First, it is essential to have an Office 365 environment. In this example, we will use the Azure environment of Mediawind.

In AAD (Azure Active Directory), go to:

"Enterprise applications" ➔ "Manage" ➔ "All applications"

Alternative text

This list contains all the applications in our AAD. As we can see, there is a GreenPlayer Meeting application in the list. That is the one we need!

Click on the application, then "Security" ➔ "Permissions"

You will then see a list of permissions like the one below. These permissions represent the access we are entitled to when we use the Graph API.

Current permissions of the selected application

These permissions are enabled and disabled through an Azure Administrator account.

For the Meeting module, we will need several of them:

  • User.Read (reads the data of the signed-in user)

  • User.Read.All (reads the data of any user in the application)

  • openid (enables sign-in)

  • profile (enables profile retrieval)

And especially:

  • Presence.Read (reads the Teams status of the signed-in user)

  • Presence.Read.All (reads the Teams statuses of all users in our organization)

How to add these permissions?

Still on the permissions page, click on Application Registration.

Alternative text

Once on this page, you can add the desired permissions.

WARNING!

Add permissions carefully! Each permission has a certain level of access to your application data, and some of them can expose data quite broadly. Therefore, make sure to research them before adding them.

Adding or removing permissions can have a significant impact on the applications in the organization.

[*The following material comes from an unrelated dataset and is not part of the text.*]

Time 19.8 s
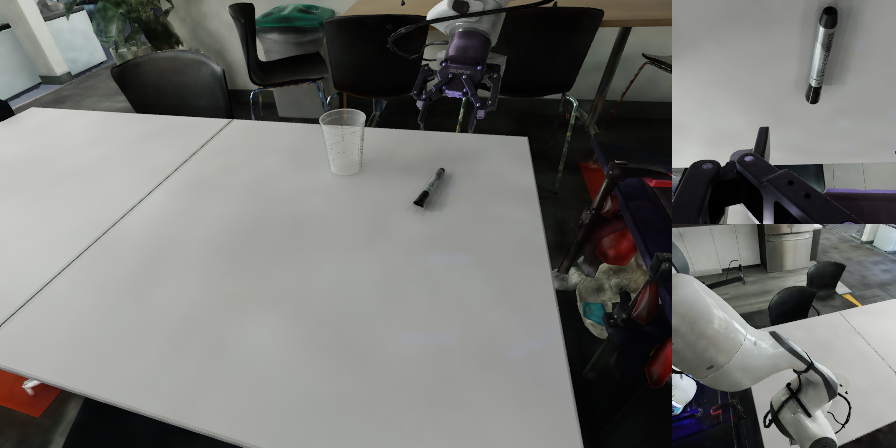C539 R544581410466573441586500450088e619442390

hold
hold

Microsoft Graph permissions reference - Microsoft Graph

In addition, only an admin user can add permissions.

It is possible to link your Office365 account with your Meeting module.

Go to "Administration" ➔ "Office 365", then click to sign in.

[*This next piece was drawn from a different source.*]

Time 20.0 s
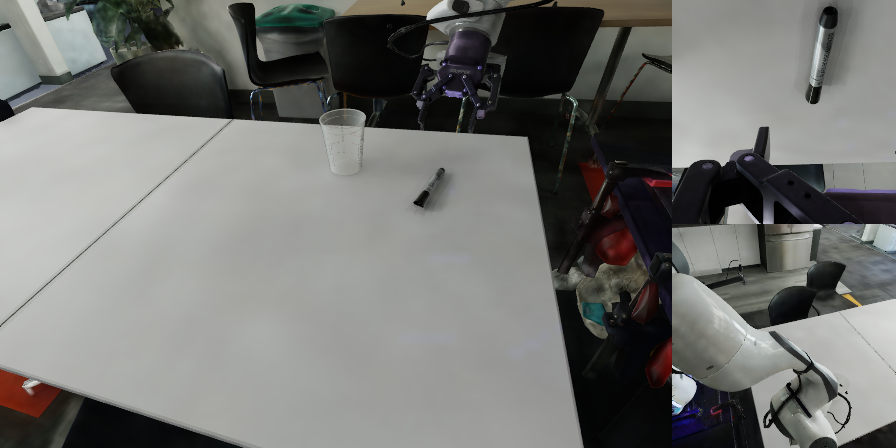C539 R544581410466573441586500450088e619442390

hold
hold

During this operation, Meeting will make a Graph call to obtain credentials that will be inserted into the "modules_meeting_graph" table.

Alternative text

In the table, you will find your access_token, a JWT token that contains all the information Graph needs to identify you, along with the permissions mentioned above.

And in the "scope" column, we can see the permissions granted to our user; it should normally include the two scopes "Presence.Read" and "Presence.Read.All".

Each time you sign in, a new call is made to Graph, and therefore the token is inserted again in the database.